But, given his lack of tangible experience – only one year of major college football after spending two seasons at JUCO football factory Hutchinson (Kan.) Community College – Patterson spent just one season at Tennessee. He made the kind of versatile impact that former Viking Percy Harvin had at Florida, but, with just 12 games of Division I college experience, he was viewed as much as a project as a prospect.

One person who had a strong interest in Patterson was Vikings wide receivers coach George Stewart. He was a strong proponent of Patterson and, while he thought a team in front of the Vikings would be willing to take a shot on him before the Vikings would be on the clock, he assured Patterson that the Vikings had a keen eye trained on him. So, when the Vikings made Patterson their third first-round pick, he wasn't shocked.

"I wasn't surprised it was the Vikings," Patterson said. "The receivers coach (Stewart) said, ‘If you will still be there at my pick, I'll come and get you, but I don't think you will be there.' He stuck to it and he came and got me."

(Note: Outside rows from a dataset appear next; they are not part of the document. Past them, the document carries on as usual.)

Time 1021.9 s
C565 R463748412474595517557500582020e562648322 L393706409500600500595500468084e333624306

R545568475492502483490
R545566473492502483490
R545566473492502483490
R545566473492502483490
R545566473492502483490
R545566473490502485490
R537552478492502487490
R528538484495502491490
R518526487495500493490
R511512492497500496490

When the Vikings had two picks at Nos. 23 and 25, Patterson was waiting for his phone to ring. The call didn't come at either pick. He wasn't sure what to think at that point because Stewart had been so positive about aggressively going after him. When the Vikings came and went, Patterson was at a loss for an explanation.

"I really didn't (know what to think), because (Stewart) told me he was going to come and get at (pick No.) 23 and they didn't, so I said, ‘What's going on?'" Patterson said.

His confusion came to an end when the story broke that the Vikings and Patriots were working out a trade at the 29th pick that would get Minnesota back into the first round and reaffirmed the Vikings' commitment to adding Patterson to their roster. Considering the bevy of draft picks the Vikings gave up to acquire him, Patterson said he was impressed and humbled by their investment.

"It means a lot to me," Patterson said. "Not expecting to be part of the Vikings, they gave up a second-round pick, third-round pick, fourth-round pick, all of that. It was great hearing my name called. I know they want me to be a great player and I expect big things out of myself."

While Patterson is far from a polished product, like Harvin, he is the type of player who can make something out of nothing and potentially take the ball to the end zone any time he touches his.

"My strength is when the ball is in my hands," Patterson said. "Whether it be on a kick return or an end-around, I feel like when the ball is in my hands, I'm a special player. I'm still working on my route running, learning coverages and stuff. (Stewart) and I sat down for about an hour getting to know each other (when the Vikings hosted the top 30 rookies). I know he will help me get where I need to be."

While his role in the Vikings offense has yet to be defined – he needs a lot of polish to his game to smooth over the rough edges – Patterson knows his first big role with the team will be on special teams. While he shied away from comparisons to Harvin, he hopes to set his own standard for the return game.

"I love being a kick returner," Patterson said. "You had Percy Harvin and I know I can't replace him. I feel like I'm going to go in, work hard and try to be a stud on the kick return team."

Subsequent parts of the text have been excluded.